Telzey strolled about the garden a while, maintaining a pretense of nonchalant interest in Jontarou’s flowers and colorful bug life. She experienced the most curious little chills of alarm from time to time, but discovered no signs of a lurking intruder, or of TT either. Then, for half an hour or more, she’d just sat cross-legged in the grass, waiting quietly for Tick-Tock to show up of her own accord. And the big lunkhead hadn’t obliged.

Telzey scratched a tanned kneecap, scowling at Port Nichay’s park trees beyond the garden wall. It seemed idiotic to feel scared when she couldn’t even tell whether there was anything to be scared about! And, aside from that, another unreasonable feeling kept growing stronger by the minute now. This was to the effect that she should be doing some unstated but specific thing . . .

In fact, that Tick-Tock wanted her to do some specific thing!

Completely idiotic!

Abruptly, Telzey closed her eyes, thought sharply, “Tick-Tock?” and waited—suddenly very angry at herself for having given in to her fancies to this extent—for whatever might happen.

* * *

She had never really established that she was able to tell, by a kind of symbolic mind-picture method, like a short waking dream, approximately what TT was thinking and feeling. Five years before, when she’d discovered Tick-Tock—an odd-looking and odder-behaved stray kitten then—in the woods near the Amberdons’ summer home on Orado, Telzey had thought so. But it might never have been more than a colorful play of her imagination; and after she got into law school and grew increasingly absorbed in her studies, she almost forgot the matter again.

Today, perhaps because she was disturbed about Tick-Tock’s behavior, the customary response was extraordinarily prompt. The warm glow of sunlight shining through her closed eyelids faded out quickly and was replaced by some inner darkness. In the darkness there appeared then an image of Tick-Tock sitting a little way off beside an open door in an old stone wall, green eyes fixed on Telzey. Telzey got the impression that TT was inviting her to go through the door, and, for some reason, the thought frightened her.

Again, there was an immediate reaction. The scene with Tick-Tock and the door vanished; and Telzey felt she was standing in a pitch-black room, knowing that if she moved even one step forwards, something that was waiting there silently would reach out and grab her.

Naturally, she recoiled . . . and at once found herself sitting, eyes still closed and the sunlight bathing her lids, in the grass of the guesthouse garden.

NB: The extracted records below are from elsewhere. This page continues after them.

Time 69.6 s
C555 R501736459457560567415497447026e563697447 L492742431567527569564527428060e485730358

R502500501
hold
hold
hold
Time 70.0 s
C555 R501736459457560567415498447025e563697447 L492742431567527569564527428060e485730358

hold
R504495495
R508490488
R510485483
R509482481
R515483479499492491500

She opened her eyes, looked around. Her heart was thumping rapidly. The experience couldn’t have lasted more than four or five seconds, but it had been extremely vivid, a whole, compact little nightmare. None of her earlier experiments at getting into mental communication with TT had been like that.

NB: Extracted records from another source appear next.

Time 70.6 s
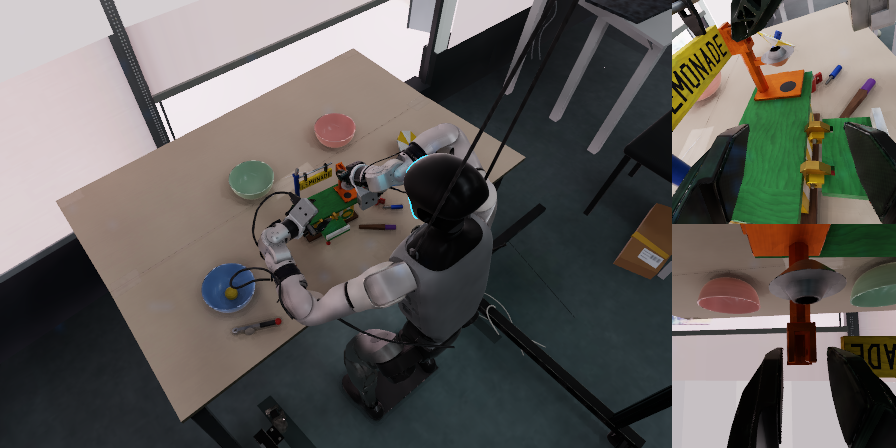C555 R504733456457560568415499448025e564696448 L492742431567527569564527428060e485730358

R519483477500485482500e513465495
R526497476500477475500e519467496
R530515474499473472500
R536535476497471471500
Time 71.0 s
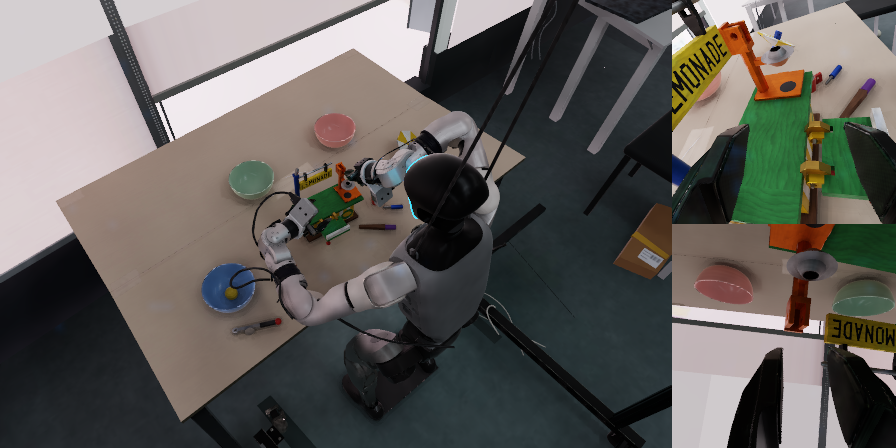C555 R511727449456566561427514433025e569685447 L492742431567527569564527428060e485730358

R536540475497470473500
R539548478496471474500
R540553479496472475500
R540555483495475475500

It served her right, Telzey thought, for trying such a childish stunt at the moment! What she should have done at once was to make a methodical search for the foolish beast—TT was bound to be somewhere nearby—locate her behind her camouflage, and hang on to her then until this nonsense in the garden was explained! Talented as Tick-Tock was at blotting herself out, it usually was possible to spot her if one directed one’s attention to shadow patterns. Telzey began a surreptitious study of the flowering bushes about her.

Three minutes later, off to her right, where the ground was banked beneath a six-foot step in the garden’s terraces, Tick-Tock’s outline suddenly caught her eye. Flat on her belly, head lifted above her paws, quite motionless, TT seemed like a transparent wraith stretched out along the terrace, barely discernible even when stared at directly. It was a convincing illusion; but what seemed to be rocks, plant leaves, and sun-splotched earth seen through the wraith-outline was simply the camouflage pattern TT had printed for the moment on her hide. She could have changed it completely in an instant to conform to a different background.